As it turned out, it was a Giant Gopher, or vandals, or--according to some sources--saboteurs, which I disagree with, since there were no wooden shoes involved. As far as I know. These vandals hoisted manhole covers at two different locations, went underground, and cut the cables. Once the online came back online, I read several different accounts, which all seemed to emphasize that the vandals had to use "special tools" both to lift the manhole cover and to cut the cables. You mean "special" like the crowbar from my car trunk and a pair of bolt cutters from the hardware store? (See Fig. 2). It's like rocket surgery!
I think the news should have just alerted us to the fact that the vandals have hands, and are tool-users, and that the public should be on the lookout for a band of rogue bonobos. Possibly unionized. Wearing black. With anarchist patches sewn on.
Fig. 2: Special Tool. Watch out!
My boss started pantomiming the event, first pretending he was using a crowbar to jimmy up the manhole cover and bolt cutters to cut the cables. Next pretending he was just grappling the cover out of the way and then gnawing the cable. Much like a Giant Gopher.
So, what with the customers having various kinds of cows about the whole thing, and us making fun of both the event and the customers' cows, it was a full day. The weirdest (okay, not weirdest; most aggravating) repeated comment ran along the lines of "Oh, I'm kind of enjoying the break of not having my cellphone."

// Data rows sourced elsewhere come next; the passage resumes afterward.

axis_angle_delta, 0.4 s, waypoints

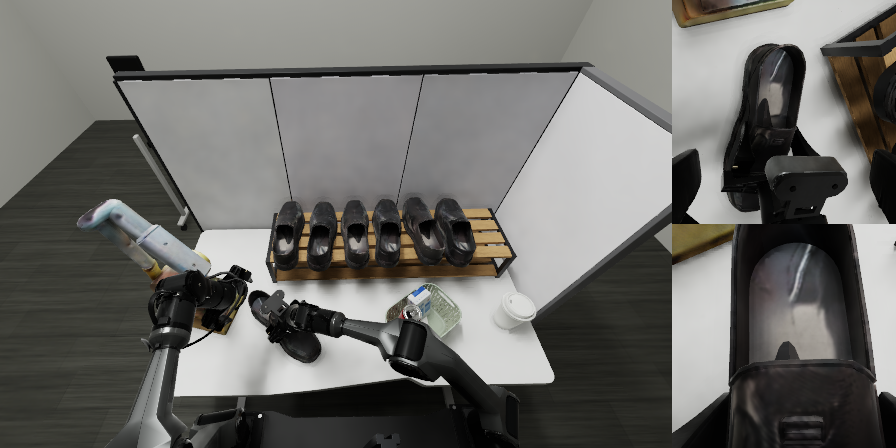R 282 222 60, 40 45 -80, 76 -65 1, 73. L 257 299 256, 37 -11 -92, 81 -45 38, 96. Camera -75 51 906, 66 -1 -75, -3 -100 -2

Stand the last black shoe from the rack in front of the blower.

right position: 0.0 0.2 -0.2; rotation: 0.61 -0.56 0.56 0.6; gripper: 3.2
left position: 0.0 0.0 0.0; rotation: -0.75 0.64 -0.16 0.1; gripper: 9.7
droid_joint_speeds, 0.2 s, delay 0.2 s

I find this attitude mysterious and idiotic. This is what my mind heard: "Oh, one day a mean mean man came to my house and put a gun to my head and gave me a mobile phone and told me that he would torture and kill me and all my loved ones if I didn't carry the phone with me at all times and always leave it on and answer it even during the quiet parts of classical music concerts and yoga class and even when I should be talking to the Real Live Person who is right in front of me tapping a foot in frustration and today is Such a Relief because I actually can't follow his orders. Free at last! Free at last!"
These people fall in a certain clear camp in the whole free will vs. predestination debate, don't you think?

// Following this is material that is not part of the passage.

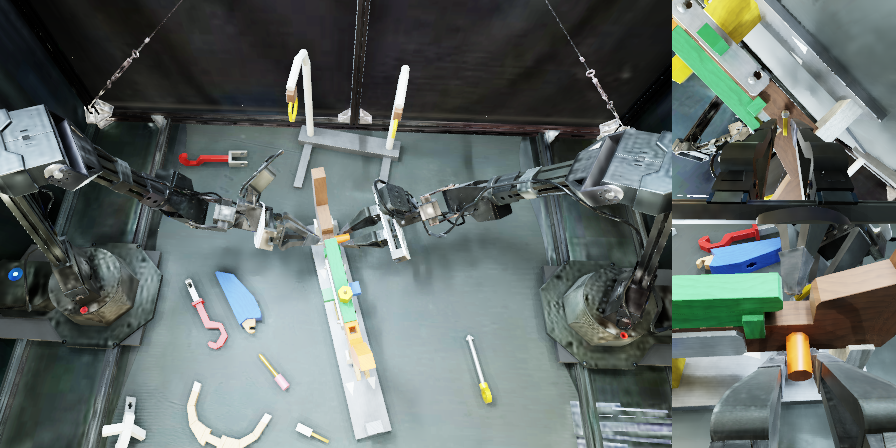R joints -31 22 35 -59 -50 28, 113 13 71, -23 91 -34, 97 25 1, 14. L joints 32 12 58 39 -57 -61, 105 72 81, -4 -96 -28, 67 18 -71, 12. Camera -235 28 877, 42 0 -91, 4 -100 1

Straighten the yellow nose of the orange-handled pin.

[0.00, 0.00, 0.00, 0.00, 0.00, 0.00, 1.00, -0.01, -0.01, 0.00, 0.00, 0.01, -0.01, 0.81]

Jasmine Nguyen, spokesperson for St. Louise hospital in Gilroy, said it most ineptly: "We literally feel like we're on an island right now. It's bringing us back to the Stone Age."

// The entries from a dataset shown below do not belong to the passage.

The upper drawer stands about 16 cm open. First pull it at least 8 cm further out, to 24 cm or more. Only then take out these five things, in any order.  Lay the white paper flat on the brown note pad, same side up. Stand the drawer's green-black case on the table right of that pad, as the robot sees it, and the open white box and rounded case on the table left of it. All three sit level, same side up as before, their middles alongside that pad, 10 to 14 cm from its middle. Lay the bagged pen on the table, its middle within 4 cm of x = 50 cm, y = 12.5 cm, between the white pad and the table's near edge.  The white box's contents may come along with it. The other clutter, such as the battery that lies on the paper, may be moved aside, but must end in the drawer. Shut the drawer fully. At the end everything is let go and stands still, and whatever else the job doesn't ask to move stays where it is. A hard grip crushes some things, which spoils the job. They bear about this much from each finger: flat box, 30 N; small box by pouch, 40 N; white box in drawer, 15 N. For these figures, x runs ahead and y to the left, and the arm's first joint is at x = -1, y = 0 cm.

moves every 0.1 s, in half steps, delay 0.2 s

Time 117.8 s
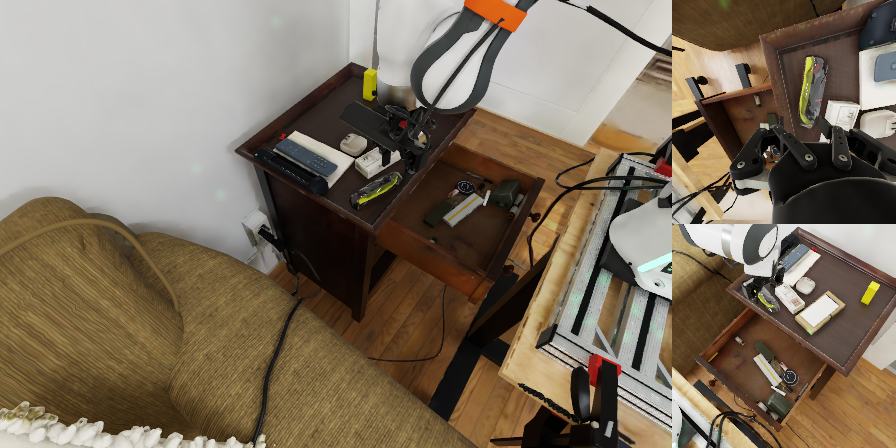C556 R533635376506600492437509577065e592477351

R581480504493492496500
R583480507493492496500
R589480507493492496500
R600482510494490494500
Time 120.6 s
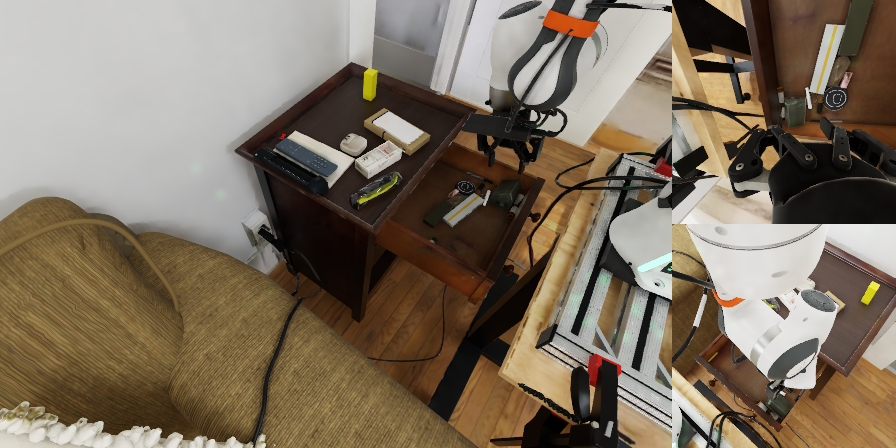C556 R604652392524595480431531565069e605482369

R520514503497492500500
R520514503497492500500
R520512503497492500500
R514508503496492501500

Because literal is the new figurative, and the internet and cellphone communication arose directly after the Pleistocene-Holocene extinction of the North American megafauna. Actually (in case you didn't know) the internet was platformed on some proprietary software trademarked by Giant Sloths Eaten by Sabre-Toothed Tigers, L.L.C. (See Fig 3.)
Fig. 3: 1337 hax0r of yore, pictured with favorite plushie.